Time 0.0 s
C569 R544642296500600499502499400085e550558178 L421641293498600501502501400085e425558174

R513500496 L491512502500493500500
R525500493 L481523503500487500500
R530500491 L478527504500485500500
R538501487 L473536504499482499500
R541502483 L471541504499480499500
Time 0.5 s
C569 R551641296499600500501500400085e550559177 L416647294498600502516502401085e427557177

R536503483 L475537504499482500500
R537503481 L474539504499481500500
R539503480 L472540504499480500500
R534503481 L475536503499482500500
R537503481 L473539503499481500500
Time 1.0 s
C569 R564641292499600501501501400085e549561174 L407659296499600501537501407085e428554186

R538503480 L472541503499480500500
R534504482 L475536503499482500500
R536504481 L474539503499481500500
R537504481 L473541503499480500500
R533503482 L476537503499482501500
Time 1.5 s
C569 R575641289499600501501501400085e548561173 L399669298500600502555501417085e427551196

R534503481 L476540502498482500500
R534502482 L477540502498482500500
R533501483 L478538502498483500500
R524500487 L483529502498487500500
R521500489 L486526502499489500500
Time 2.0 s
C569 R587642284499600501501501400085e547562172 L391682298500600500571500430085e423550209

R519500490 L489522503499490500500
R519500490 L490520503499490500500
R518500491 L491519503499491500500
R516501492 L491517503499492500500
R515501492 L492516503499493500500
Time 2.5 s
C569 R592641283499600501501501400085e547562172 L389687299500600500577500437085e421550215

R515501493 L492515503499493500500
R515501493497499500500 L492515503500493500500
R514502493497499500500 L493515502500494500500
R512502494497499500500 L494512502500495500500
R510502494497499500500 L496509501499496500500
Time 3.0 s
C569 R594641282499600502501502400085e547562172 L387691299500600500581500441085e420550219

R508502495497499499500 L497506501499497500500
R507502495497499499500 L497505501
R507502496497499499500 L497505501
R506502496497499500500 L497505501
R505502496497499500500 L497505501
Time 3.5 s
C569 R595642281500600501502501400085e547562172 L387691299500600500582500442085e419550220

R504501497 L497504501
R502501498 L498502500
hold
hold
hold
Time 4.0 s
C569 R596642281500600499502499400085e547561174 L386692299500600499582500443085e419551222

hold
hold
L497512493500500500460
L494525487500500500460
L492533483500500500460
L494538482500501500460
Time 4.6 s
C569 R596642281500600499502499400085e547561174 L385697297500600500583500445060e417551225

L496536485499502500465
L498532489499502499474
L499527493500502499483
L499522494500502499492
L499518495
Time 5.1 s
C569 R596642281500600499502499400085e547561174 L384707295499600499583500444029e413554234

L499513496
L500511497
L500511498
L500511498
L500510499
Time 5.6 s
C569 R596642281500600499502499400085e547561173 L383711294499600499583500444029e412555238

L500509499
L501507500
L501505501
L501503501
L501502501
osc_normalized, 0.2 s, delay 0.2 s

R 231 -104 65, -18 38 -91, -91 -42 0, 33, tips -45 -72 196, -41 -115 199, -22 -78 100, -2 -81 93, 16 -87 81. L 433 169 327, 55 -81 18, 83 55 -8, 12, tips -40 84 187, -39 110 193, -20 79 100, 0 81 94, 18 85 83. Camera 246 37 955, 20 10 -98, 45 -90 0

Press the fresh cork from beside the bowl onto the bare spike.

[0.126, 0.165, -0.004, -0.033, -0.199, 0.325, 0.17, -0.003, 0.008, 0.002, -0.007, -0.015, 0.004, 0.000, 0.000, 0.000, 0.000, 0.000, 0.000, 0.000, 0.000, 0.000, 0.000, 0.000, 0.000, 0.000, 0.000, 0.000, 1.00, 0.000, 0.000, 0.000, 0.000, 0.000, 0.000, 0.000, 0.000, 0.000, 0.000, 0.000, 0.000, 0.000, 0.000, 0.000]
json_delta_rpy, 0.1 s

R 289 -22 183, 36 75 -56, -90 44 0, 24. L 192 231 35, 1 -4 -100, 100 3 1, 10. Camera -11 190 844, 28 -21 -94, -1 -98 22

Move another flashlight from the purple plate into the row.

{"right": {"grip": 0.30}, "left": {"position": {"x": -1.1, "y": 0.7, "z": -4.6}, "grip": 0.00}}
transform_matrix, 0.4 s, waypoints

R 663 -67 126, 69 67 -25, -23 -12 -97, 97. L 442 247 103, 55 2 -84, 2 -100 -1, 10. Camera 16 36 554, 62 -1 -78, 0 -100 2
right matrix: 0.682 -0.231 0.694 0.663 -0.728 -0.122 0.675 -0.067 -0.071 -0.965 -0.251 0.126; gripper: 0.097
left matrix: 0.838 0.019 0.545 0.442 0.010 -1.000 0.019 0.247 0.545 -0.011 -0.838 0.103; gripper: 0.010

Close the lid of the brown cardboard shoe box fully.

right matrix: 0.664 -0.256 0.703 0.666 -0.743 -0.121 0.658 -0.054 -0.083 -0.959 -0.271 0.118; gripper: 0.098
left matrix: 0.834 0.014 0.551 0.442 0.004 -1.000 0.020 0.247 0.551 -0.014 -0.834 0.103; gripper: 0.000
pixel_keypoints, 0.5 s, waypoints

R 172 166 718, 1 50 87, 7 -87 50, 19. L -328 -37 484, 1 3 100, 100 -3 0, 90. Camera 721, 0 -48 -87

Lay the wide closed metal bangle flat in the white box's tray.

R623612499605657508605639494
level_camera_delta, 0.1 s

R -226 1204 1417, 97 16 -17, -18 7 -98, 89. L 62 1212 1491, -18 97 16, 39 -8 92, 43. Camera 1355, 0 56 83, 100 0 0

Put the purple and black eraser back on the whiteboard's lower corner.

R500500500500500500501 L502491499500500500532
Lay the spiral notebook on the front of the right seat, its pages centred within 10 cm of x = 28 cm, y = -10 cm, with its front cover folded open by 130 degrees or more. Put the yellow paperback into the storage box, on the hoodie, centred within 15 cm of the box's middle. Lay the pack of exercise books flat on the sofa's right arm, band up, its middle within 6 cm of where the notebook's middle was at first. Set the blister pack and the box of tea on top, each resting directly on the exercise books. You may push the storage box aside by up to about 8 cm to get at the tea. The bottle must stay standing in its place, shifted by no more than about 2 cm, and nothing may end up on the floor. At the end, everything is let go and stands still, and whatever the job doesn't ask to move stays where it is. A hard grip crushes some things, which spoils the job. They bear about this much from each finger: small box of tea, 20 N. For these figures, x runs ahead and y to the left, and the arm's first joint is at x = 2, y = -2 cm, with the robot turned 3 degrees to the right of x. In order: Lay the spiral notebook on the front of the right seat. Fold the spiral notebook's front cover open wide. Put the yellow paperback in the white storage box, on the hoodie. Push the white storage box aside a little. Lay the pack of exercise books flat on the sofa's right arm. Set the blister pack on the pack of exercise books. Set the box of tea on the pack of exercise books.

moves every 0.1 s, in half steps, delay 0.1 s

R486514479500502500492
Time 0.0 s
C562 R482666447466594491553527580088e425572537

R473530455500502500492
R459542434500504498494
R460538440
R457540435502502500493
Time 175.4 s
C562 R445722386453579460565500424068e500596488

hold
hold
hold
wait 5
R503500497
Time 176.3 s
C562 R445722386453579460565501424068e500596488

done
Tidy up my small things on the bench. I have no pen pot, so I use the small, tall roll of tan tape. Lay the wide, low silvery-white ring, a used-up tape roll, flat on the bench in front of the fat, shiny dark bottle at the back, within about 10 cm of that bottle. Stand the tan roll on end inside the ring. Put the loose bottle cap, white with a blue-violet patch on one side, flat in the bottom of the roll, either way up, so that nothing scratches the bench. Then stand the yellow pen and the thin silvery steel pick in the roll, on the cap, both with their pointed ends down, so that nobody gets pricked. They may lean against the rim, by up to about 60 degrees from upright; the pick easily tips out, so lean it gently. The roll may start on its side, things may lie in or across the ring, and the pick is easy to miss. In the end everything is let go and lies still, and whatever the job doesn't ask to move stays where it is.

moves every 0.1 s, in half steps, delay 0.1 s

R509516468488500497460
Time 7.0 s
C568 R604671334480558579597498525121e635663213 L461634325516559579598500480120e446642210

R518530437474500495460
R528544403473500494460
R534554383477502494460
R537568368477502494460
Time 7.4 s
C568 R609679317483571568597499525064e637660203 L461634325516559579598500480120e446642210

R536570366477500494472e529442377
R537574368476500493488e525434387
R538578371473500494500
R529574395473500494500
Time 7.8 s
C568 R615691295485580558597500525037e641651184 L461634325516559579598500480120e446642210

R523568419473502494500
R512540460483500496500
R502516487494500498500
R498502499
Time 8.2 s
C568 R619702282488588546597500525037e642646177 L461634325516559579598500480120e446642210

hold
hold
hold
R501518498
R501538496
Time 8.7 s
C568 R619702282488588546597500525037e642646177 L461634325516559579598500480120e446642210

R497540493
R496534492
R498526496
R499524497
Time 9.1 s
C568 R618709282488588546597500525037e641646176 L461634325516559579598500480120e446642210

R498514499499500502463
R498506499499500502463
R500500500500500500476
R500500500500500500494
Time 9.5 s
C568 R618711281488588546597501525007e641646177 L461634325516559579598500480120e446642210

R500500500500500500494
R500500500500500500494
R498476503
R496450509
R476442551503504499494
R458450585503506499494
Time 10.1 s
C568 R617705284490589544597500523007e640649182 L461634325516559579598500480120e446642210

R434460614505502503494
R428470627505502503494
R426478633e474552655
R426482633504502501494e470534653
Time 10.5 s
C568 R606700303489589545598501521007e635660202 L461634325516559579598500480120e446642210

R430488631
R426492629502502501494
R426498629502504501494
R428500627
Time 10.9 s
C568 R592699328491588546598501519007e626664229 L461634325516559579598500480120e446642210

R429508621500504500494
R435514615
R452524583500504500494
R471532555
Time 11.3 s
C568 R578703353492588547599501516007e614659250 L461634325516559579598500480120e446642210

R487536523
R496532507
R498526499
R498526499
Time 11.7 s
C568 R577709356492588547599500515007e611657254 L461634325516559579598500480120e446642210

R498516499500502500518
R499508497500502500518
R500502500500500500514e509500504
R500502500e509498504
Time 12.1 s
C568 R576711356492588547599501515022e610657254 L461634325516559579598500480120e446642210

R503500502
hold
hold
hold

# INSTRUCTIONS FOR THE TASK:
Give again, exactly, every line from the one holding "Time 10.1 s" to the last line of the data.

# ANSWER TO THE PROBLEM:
Time 10.1 s
C568 R617705284490589544597500523007e640649182 L461634325516559579598500480120e446642210

R434460614505502503494
R428470627505502503494
R426478633e474552655
R426482633504502501494e470534653
Time 10.5 s
C568 R606700303489589545598501521007e635660202 L461634325516559579598500480120e446642210

R430488631
R426492629502502501494
R426498629502504501494
R428500627
Time 10.9 s
C568 R592699328491588546598501519007e626664229 L461634325516559579598500480120e446642210

R429508621500504500494
R435514615
R452524583500504500494
R471532555
Time 11.3 s
C568 R578703353492588547599501516007e614659250 L461634325516559579598500480120e446642210

R487536523
R496532507
R498526499
R498526499
Time 11.7 s
C568 R577709356492588547599500515007e611657254 L461634325516559579598500480120e446642210

R498516499500502500518
R499508497500502500518
R500502500500500500514e509500504
R500502500e509498504
Time 12.1 s
C568 R576711356492588547599501515022e610657254 L461634325516559579598500480120e446642210

R503500502
hold
hold
hold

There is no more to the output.